None of this is to say that marijuana is totally harmless. There is at least
a little truth to the stereotype of the Cheech & Chong "stoner." Long-term
heavy marijuana use doesn't, in the words of The Lancet, "produce the severe
or grossly debilitating impairment of memory, attention, and cognitive
function that is found with chronic heavy alcohol use," but it can impair
cognitive functioning nonetheless: "These impairments are subtle, so it
remains unclear how important they are for everyday functioning, and whether
they are reversed after an extended period of abstinence." This, then, is
the bottom-line harm of marijuana to its users: A small minority of people
who smoke it may - by choice, as much as any addictive compulsion -
eventually smoke enough of it for a long enough period of time to suffer
impairments so subtle that they may not affect everyday functioning or be
permanent. Arresting, let alone jailing, people for using such a drug seems
outrageously disproportionate, which is why drug warriors are always so
eager to deny that anyone ever goes to prison for it.

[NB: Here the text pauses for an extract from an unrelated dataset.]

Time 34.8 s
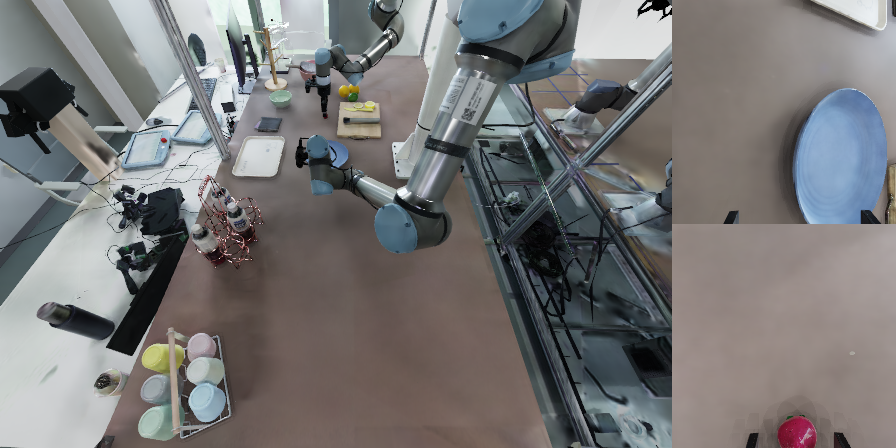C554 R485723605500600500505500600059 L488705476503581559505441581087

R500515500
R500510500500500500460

Fighting the Brezhnev Doctrine

In this contention, the drug warriors are largely right. The fact is that
the current regime is really only a half-step away from decriminalization.
And despite all the heated rhetoric of the drug war, on marijuana there is a
quasi-consensus: Legalizers think that marijuana laws shouldn't be on the
books; prohibitionists think, in effect, that they shouldn't be enforced. A
reasonable compromise would be a version of the Dutch model of
decriminalization, removing criminal penalties for personal use of
marijuana, but keeping the prohibition on street-trafficking and mass
cultivation. Under such a scenario, laws for tobacco - an unhealthy drug
that is quite addictive - and for marijuana would be heading toward a sort
of middle ground, a regulatory regime that controls and discourages use but
doesn't enlist law enforcement in that cause. MacCoun and Reuter have
concluded from the experience of decriminalizing the possession of small
amounts of marijuana in the Netherlands, twelve American states in the
1970s, and parts of Australia that "the available evidence suggests that
simply removing the prohibition against possession does not increase
cannabis use."

Drug warriors, of course, will have none of it. They support a drug-war
Brezhnev doctrine under which no drug-war excess can ever be turned back -
once a harsh law is on the books for marijuana possession, there it must
remain lest the wrong "signal" be sent. "Drug use," as Bill Bennett has
said, "is dangerous and immoral." But for the overwhelming majority of its
users marijuana is not the least bit dangerous. (Marijuana's chief potential
danger to others - its users driving while high - should, needless to say,
continue to be treated as harshly as drunk driving.) As for the immorality
of marijuana's use, it generally is immoral to break the law. But this is
just another drug-war circularity: The marijuana laws create the occasion
for this particular immorality. If it is on the basis of its effect -
namely, intoxication - that Bennett considers marijuana immoral, then he has
to explain why it's different from drunkenness, and why this particular
sense of well-being should be banned in an America that is now the great
mood-altering nation, with millions of people on Prozac and other drugs
meant primarily to make them feel good.

In the end, marijuana prohibition basically relies on cultural prejudice.
This is no small thing. Cultural prejudices are important. Alcohol and
tobacco are woven into the very fabric of America. Marijuana doesn't have
the equivalent of, say, the "brewer-patriot" Samuel Adams (its enthusiasts
try to enlist George Washington, but he grew hemp instead of smoking it).
Marijuana is an Eastern drug, and importantly for conservatives, many of its
advocates over the years have looked and thought like Allen Ginsberg. But
that isn't much of an argument for keeping it illegal, and if marijuana
started out culturally alien, it certainly isn't anymore. No wonder drug
warriors have to strain for medical and scientific reasons to justify its
prohibition. But once all the misrepresentations and exaggerations are
stripped away, the main pharmacological effect of marijuana is that it gets
people high. Or as The Lancet puts it, "When used in a social setting, it
may produce infectious laughter and talkativeness."